To clarify how operations are executed the execution model is pictured in Figure 6 . A large amount of input data is typically organized in arrays (e.g. matrix, pictures) where the array elements are referenced as operands of a computation in a current iteration of a loop. These arrays can be mapped onto a 2-dimensional organized memory without any reordering. This arrangement of data is called data map. The size of the data map depends on the application and varies in height and width. The part of the data memory which holds the data for the current iteration is determined by a so called scan window, which can be of any size and shape. The scan window can be seen as a model for the smart interface which holds a copy of the data memory.
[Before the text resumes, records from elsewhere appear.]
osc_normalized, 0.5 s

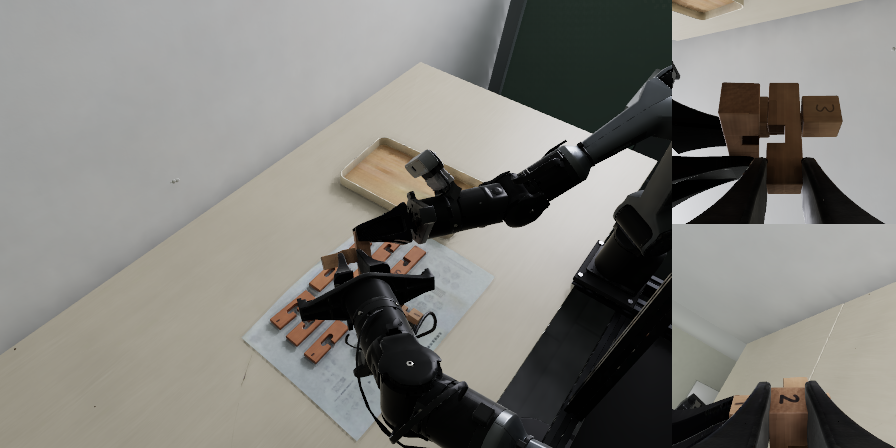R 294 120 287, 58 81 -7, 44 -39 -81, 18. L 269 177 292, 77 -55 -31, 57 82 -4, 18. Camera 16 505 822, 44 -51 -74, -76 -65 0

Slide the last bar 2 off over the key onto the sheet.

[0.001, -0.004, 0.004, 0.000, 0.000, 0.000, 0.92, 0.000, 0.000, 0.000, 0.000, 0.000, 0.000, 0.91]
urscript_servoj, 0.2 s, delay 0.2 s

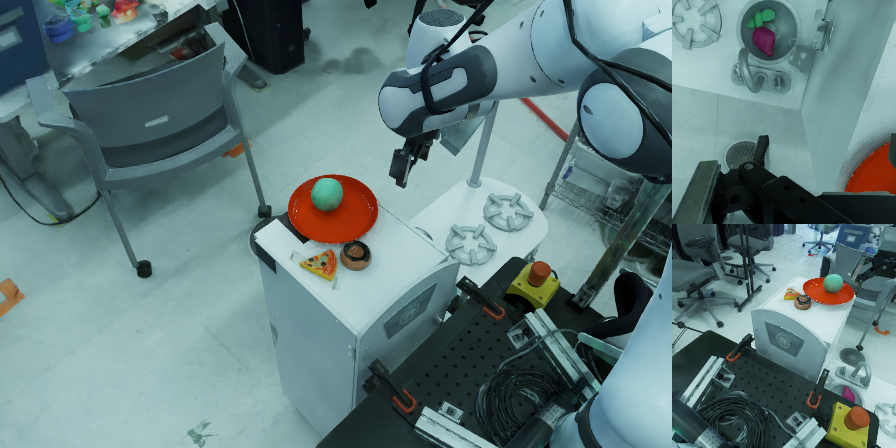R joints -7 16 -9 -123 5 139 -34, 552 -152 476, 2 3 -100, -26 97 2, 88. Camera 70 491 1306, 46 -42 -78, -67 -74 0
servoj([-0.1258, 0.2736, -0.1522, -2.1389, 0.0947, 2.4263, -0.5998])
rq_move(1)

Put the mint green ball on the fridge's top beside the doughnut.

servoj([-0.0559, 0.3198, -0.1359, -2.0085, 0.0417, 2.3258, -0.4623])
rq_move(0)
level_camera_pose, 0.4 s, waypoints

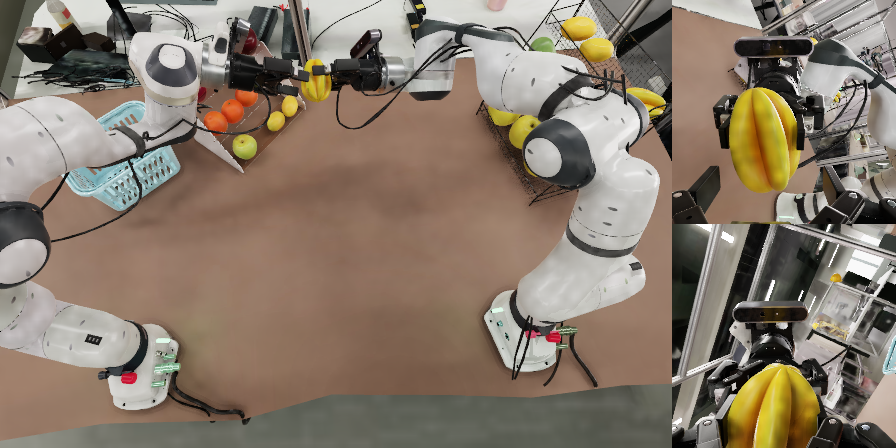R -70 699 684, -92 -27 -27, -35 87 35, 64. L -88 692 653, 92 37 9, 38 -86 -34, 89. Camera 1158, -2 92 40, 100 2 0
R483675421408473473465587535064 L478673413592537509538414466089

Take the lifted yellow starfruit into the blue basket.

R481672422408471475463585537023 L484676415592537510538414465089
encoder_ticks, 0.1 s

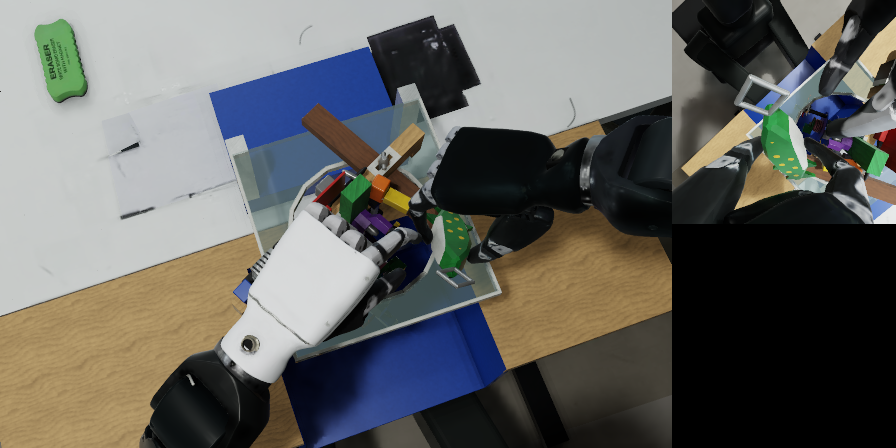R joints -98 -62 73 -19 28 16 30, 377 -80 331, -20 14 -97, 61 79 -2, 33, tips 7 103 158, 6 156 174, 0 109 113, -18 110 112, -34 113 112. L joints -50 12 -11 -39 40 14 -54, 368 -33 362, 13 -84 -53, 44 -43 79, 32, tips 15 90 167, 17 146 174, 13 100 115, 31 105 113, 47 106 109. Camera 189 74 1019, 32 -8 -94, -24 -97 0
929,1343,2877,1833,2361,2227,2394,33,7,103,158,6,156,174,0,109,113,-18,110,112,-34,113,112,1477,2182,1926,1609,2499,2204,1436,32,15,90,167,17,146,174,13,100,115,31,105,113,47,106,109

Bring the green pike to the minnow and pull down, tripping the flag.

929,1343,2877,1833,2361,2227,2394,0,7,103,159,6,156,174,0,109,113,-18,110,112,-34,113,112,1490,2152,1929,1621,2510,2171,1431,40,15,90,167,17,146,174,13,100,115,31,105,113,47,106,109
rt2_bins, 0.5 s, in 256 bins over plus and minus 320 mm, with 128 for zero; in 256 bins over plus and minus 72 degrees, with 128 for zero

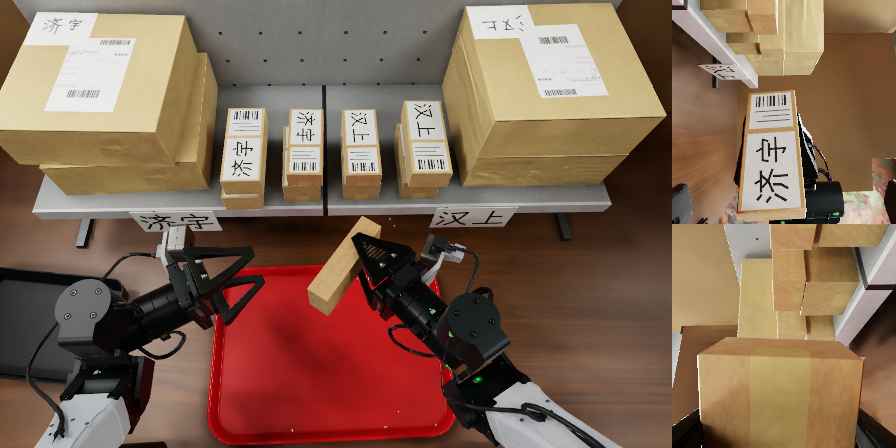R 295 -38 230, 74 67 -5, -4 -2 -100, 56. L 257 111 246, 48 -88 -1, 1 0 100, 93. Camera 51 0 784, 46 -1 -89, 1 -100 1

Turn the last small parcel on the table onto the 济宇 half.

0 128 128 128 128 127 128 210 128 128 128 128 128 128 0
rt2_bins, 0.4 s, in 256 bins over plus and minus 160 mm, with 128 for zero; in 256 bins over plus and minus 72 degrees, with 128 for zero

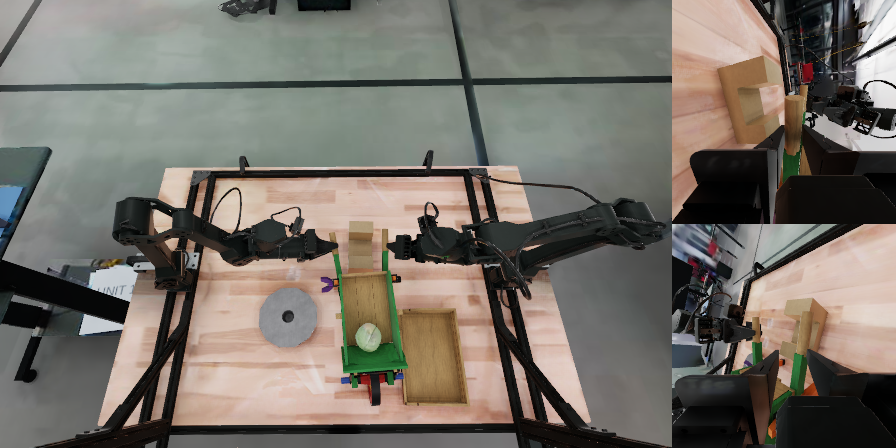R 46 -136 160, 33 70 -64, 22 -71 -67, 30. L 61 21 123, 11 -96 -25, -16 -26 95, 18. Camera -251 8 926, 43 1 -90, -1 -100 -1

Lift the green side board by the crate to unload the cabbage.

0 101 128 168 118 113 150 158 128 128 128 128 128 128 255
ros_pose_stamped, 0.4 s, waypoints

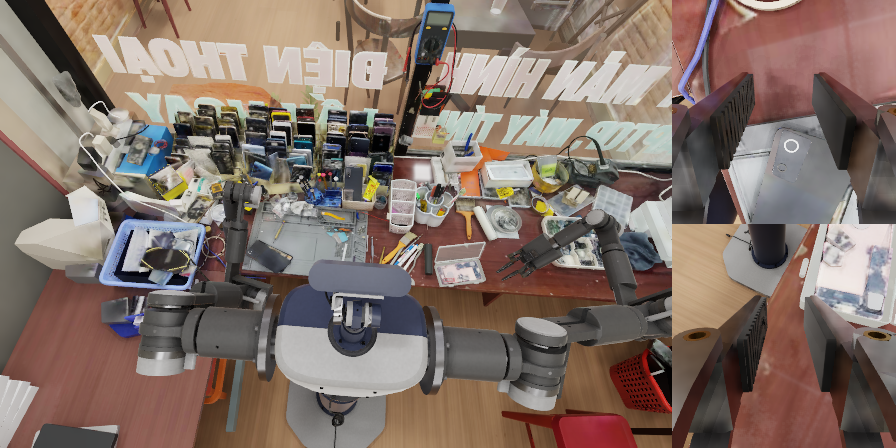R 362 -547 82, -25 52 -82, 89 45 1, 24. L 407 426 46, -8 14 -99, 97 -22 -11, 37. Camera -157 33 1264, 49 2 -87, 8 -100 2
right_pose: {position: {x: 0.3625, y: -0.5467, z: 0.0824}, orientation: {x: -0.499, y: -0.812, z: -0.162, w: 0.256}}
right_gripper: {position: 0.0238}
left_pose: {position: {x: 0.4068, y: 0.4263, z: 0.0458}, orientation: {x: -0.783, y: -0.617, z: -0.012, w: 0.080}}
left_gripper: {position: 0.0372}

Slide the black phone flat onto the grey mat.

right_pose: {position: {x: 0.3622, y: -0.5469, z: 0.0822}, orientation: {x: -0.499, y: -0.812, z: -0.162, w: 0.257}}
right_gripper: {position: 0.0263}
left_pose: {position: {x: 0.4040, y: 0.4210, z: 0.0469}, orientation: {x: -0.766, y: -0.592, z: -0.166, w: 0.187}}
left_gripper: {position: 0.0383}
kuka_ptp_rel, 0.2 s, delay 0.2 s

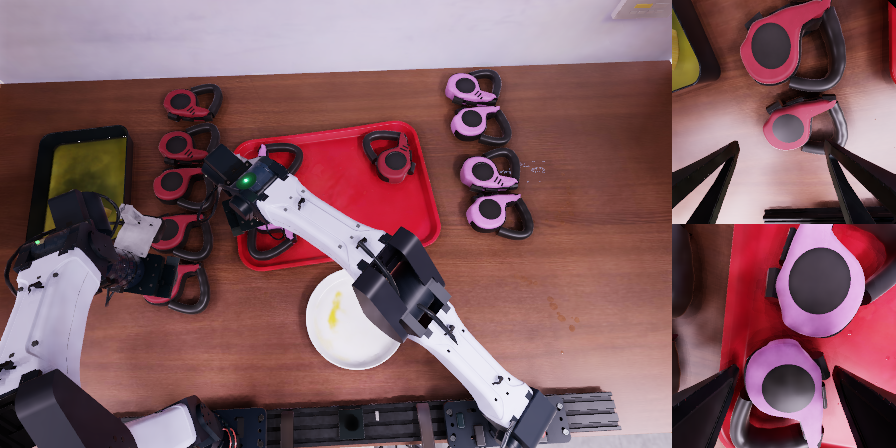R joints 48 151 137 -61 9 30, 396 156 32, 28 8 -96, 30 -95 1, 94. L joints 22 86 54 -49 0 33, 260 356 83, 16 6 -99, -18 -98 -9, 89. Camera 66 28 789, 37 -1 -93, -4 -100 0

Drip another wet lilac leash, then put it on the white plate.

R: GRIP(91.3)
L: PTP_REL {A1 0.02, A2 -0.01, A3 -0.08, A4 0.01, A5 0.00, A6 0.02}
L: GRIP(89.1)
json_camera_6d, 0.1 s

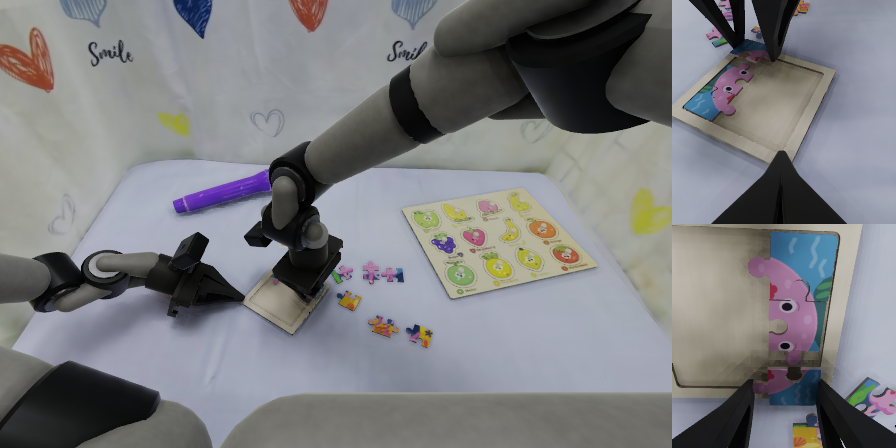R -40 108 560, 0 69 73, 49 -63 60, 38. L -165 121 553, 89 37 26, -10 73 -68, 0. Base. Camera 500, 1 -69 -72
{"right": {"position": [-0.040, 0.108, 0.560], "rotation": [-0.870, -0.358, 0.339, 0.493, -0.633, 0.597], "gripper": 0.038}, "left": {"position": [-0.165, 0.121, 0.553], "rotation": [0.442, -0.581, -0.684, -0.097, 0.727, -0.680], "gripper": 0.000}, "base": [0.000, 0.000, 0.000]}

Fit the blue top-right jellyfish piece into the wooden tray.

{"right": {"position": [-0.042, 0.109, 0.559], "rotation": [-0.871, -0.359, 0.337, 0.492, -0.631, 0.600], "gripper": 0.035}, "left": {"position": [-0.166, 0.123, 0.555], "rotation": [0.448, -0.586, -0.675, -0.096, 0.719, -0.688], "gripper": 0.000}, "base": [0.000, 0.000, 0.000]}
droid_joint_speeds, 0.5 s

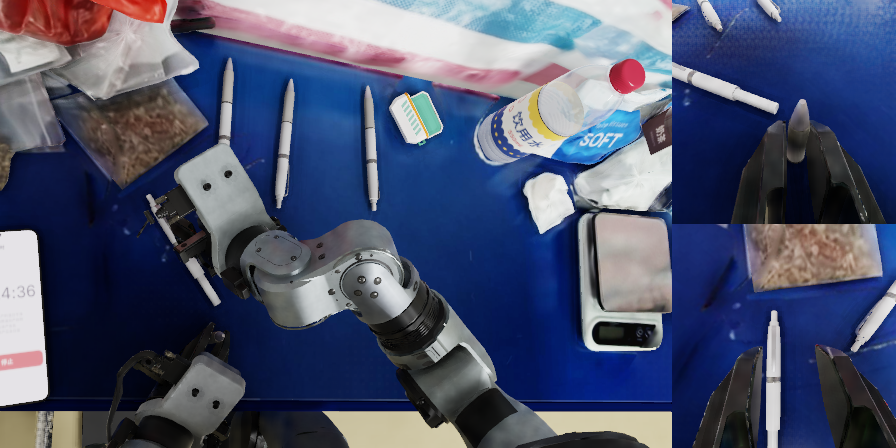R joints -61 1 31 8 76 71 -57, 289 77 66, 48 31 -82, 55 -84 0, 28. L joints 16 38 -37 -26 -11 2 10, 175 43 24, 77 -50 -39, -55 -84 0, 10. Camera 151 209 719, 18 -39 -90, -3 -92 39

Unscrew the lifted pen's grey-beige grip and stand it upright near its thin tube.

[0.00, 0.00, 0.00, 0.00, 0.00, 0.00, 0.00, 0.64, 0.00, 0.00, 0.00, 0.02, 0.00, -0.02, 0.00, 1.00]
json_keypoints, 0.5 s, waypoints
Each position of the scan window is labeled as read, write or read and write. The labels indicate the performed operation to the specified memory location. The position of the scan window is determined by the lower left corner, called handle (see Figure 6 ). Operations are performed by moving the scan window over the data map and applying the compound operator on the data in each step. Thus this movement of the scan window called scan pattern is the main control mechanism. Because of their regularity, scan patterns can be described by only a few parameters. As a result no instruction cycles are needed for address generation. 

In fact the execution model realizes a 2-level data sequencing. In the first level with the position of the scan window all data for one iteration is indicated. On hardware level the position of the scan window is determined by the x- and y-addresses of the scan pattern. On the second level the data is sequenced from the scan window into the rALU and back. This is done for each position depending on the read/write labels. On hardware level the data sequencer computes physical memory addresses for each scan window position.

3.1 Physical Implementation Issues

Since no 2-dimensional organized memories modules are commercially available it has to be mapped onto 1-dimensional memories. Therefore the 2-dimensional memory is cut in slices. Depending on the width of the data map linear memory segments are obtained, which can be appended and mapped to a linear data memory (row major mapping). Mappings to any number of physical memories are possible. By mapping the 2-dimensional memory only to one linear memory module a 2-dimensional visualization of data memory is obtained. Figure 7 illustrates the mapping of a 2-dimensional data map onto 4 parallel memory banks. For bank 0 row major mapping is shown. 

Further Figure 7 demonstrates how scan window positions are assigned to several memory modules (4 in the example). The neighboring memory slices are mapped to parallel memory banks. If the number n of parallel memory banks is smaller than the height of the memory map, also several slices are appended and mapped to one memory bank as described before. Because of the scan window holds only a small part of the data map, only a few number of parallel memory banks are sufficient to have each row of the scan window accessible in parallel.

Because data needed in one iteration of a loop is mapped to parallel memory banks, instruction level parallelism (ILP) on hardware level becomes more feasible. By providing multiple datapaths between memory banks and a parallel ALU, loop bodies can be computed in concurrently on hardware level.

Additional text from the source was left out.